Hampden County Sheriff Nicholas Cocchi, vice president of the Massachusetts Sheriffs’ Association, challenged the idea that contracting is tied to campaign donations. “The sheriffs’ offices must comply with all state laws regarding the awarding of contracts,” he said in a statement on behalf of the association. “The sheriffs cannot consider individual campaign contributions when awarding contracts and bids. State law determines to whom bids are awarded and the Commonwealth must approve all vendors.”
The report includes as potential conflicts donations from sheriffs’ department employees, a group that has long been a rich source of contributions – and campaign foot soldiers – for Massachusetts sheriffs.
Hodgson’s office, in a statement, said the report “alleges zero actual violations of Massachusetts campaign finance laws.” It went on to dismiss the report as “the opinion of a political organization thousands of miles away from Bristol County whose definition of conflict of interest is different than actual law. This is likely the first of many political attacks to be lobbed against Sheriff Hodgson and the other Massachusetts sheriffs who are up for reelection this year.”
Hodgson, a conservative Republican who once offered to send inmates to the US-Mexico border to help build the border wall following Donald Trump’s election, has long been a lightning rod for criticism from progressives. Attleboro Mayor Paul Heroux, a former Democratic state representative, announced on Monday that he will challenge him this fall.
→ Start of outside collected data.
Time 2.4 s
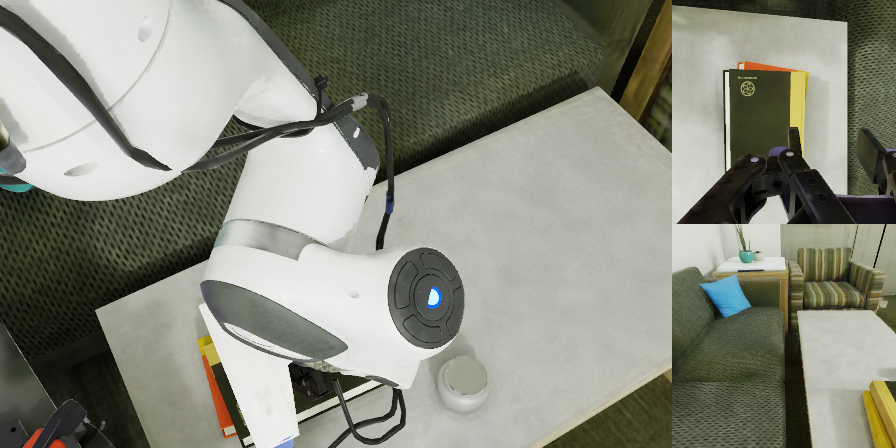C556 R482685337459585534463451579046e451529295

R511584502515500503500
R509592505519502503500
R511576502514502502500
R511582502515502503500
Last week, Sandy Zamor Calixte, a longtime official in the Suffolk County Sheriff’s Department, announced that she plans to challenge Tompkins, her former boss, in this fall’s Democratic primary.
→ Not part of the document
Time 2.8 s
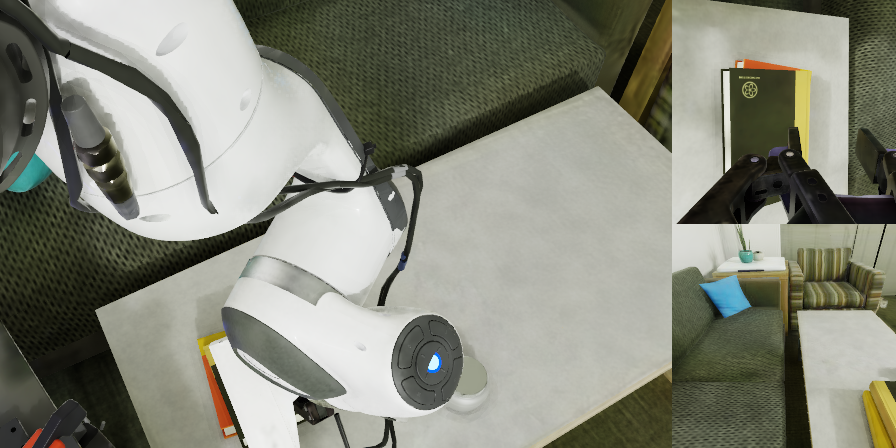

Zamor Calixte said the report from Common Cause and Communities for Sheriff Accountability highlights a serious problem with campaign donations. “I plan on running a campaign that models integrity by not taking money that presents a clear conflict of interest,” she said. “I’ve pledged not to accept donations from department employees or current contractors.”
The report urges broad campaign finance reforms, including public funding of those campaigns that limit contributions to small-dollar donors as well limits on donations from those doing business with government offices.
Rotman said there are “success stories out there” of reforms that have led to changes in policy. She cited limits imposed on donations by contractors in Connecticut and New York City, both of which have moved to eliminate telephone charges for inmates, an issue that has been a focus of prison reform advocates.
Although the report also obtained contracting data from eight of the 13 Massachusetts sheriffs included in the report, it counted as a potential conflict donations from people based solely on their listed occupations or economic sector, including lawyers, doctors, educators, energy firms and others that could have business with a sheriff’s department.
That swept up lots of donations from those who may simply be friends or supporters of a sheriff and not necessarily people with any vested interest in the operations of the sheriff’s department.
For example, $950 donations from the owner of a Greenfield heating oil company are listed under potential conflict contributions to Franklin County Sheriff Christopher Donelan, but the company does not appear in the report’s database of vendors used by the sheriff’s department.
The founder of the Boston job training nonprofit Year Up is listed under donors to Tompkins.
A Weston school teacher is listed under donations to Worcester County Sheriff Lewis Evangelidis. Also appearing in the database of potential conflict donations to Evangelidis: $500 given in 2014 by then-candidate for governor Charlie Baker.